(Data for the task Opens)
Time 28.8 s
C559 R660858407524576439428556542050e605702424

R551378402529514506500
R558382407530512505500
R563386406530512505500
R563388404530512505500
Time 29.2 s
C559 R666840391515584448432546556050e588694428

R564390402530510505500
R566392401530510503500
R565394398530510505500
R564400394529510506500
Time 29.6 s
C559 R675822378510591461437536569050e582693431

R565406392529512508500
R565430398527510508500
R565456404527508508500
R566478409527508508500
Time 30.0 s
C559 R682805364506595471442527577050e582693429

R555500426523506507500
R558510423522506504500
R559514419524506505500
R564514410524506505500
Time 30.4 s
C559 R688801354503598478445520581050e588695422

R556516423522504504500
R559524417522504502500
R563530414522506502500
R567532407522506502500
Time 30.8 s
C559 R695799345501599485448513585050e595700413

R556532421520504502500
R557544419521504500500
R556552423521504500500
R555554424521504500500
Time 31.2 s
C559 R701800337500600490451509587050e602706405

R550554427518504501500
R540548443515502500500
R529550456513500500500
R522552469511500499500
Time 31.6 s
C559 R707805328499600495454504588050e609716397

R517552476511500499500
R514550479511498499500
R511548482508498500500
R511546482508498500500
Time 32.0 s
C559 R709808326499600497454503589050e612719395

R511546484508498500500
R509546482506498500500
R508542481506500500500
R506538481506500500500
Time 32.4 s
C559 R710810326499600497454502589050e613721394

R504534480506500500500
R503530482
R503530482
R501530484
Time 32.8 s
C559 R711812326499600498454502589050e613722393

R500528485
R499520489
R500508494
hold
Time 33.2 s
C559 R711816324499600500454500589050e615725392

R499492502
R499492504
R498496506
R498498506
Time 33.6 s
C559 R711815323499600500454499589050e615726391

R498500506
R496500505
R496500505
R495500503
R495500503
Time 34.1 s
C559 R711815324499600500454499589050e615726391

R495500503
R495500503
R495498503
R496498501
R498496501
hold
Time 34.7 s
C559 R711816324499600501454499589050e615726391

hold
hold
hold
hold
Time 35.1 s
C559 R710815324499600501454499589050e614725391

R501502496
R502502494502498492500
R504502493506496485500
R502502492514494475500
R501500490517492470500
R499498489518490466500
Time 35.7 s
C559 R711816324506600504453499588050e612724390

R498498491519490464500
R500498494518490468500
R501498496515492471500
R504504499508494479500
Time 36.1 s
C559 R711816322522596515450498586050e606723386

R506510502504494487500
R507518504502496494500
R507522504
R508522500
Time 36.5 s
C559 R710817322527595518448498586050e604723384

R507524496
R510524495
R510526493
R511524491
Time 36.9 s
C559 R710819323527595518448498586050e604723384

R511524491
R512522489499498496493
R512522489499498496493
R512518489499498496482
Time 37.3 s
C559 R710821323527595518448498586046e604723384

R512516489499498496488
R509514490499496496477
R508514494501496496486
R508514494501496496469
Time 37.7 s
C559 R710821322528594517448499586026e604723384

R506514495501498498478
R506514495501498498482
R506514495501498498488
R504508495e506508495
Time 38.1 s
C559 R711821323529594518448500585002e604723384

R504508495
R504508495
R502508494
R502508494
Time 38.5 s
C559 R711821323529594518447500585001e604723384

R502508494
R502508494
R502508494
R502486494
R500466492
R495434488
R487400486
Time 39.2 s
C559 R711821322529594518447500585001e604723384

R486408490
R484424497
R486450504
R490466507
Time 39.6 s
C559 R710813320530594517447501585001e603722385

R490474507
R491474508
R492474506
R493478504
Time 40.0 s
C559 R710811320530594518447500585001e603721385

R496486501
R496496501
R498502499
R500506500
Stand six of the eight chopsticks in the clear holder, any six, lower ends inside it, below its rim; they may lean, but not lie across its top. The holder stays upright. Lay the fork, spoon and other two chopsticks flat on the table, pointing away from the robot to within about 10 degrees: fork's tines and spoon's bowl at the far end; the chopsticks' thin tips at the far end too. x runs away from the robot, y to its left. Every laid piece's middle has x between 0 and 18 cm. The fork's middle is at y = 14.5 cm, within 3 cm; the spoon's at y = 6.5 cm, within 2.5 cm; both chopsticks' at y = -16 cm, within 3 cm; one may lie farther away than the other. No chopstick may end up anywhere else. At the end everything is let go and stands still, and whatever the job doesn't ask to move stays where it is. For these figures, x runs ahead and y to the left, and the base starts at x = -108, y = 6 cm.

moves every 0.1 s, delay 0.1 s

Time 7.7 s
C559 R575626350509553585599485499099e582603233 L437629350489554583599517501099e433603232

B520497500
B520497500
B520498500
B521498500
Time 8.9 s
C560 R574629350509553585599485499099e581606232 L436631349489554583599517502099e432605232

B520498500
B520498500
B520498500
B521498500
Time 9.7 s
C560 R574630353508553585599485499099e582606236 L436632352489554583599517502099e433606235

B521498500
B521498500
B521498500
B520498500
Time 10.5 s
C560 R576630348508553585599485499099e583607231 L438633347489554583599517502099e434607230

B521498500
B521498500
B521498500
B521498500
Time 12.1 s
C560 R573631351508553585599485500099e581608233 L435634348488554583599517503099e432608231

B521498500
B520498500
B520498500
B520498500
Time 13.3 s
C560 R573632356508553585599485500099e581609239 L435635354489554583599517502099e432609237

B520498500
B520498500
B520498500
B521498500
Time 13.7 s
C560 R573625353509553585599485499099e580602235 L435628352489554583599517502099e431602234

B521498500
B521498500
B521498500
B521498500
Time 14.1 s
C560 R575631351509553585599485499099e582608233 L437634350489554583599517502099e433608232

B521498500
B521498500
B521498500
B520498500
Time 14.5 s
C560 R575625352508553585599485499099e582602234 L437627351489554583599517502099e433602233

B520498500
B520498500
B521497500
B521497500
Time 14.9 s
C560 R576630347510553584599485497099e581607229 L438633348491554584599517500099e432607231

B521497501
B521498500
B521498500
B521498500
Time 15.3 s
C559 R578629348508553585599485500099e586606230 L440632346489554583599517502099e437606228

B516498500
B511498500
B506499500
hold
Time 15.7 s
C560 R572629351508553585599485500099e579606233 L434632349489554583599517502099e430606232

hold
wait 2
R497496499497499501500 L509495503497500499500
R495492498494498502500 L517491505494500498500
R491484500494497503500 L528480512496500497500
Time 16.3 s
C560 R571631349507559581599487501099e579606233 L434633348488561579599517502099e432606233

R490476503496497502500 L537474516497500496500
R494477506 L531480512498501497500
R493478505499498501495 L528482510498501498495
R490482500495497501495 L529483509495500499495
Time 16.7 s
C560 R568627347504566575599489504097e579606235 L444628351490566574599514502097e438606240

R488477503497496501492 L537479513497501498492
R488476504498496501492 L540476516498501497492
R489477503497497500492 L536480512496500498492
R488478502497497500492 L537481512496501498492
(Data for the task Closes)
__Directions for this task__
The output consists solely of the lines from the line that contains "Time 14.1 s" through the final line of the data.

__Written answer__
Time 14.1 s
C560 R575631351509553585599485499099e582608233 L437634350489554583599517502099e433608232

B521498500
B521498500
B521498500
B520498500
Time 14.5 s
C560 R575625352508553585599485499099e582602234 L437627351489554583599517502099e433602233

B520498500
B520498500
B521497500
B521497500
Time 14.9 s
C560 R576630347510553584599485497099e581607229 L438633348491554584599517500099e432607231

B521497501
B521498500
B521498500
B521498500
Time 15.3 s
C559 R578629348508553585599485500099e586606230 L440632346489554583599517502099e437606228

B516498500
B511498500
B506499500
hold
Time 15.7 s
C560 R572629351508553585599485500099e579606233 L434632349489554583599517502099e430606232

hold
wait 2
R497496499497499501500 L509495503497500499500
R495492498494498502500 L517491505494500498500
R491484500494497503500 L528480512496500497500
Time 16.3 s
C560 R571631349507559581599487501099e579606233 L434633348488561579599517502099e432606233

R490476503496497502500 L537474516497500496500
R494477506 L531480512498501497500
R493478505499498501495 L528482510498501498495
R490482500495497501495 L529483509495500499495
Time 16.7 s
C560 R568627347504566575599489504097e579606235 L444628351490566574599514502097e438606240

R488477503497496501492 L537479513497501498492
R488476504498496501492 L540476516498501497492
R489477503497497500492 L536480512496500498492
R488478502497497500492 L537481512496501498492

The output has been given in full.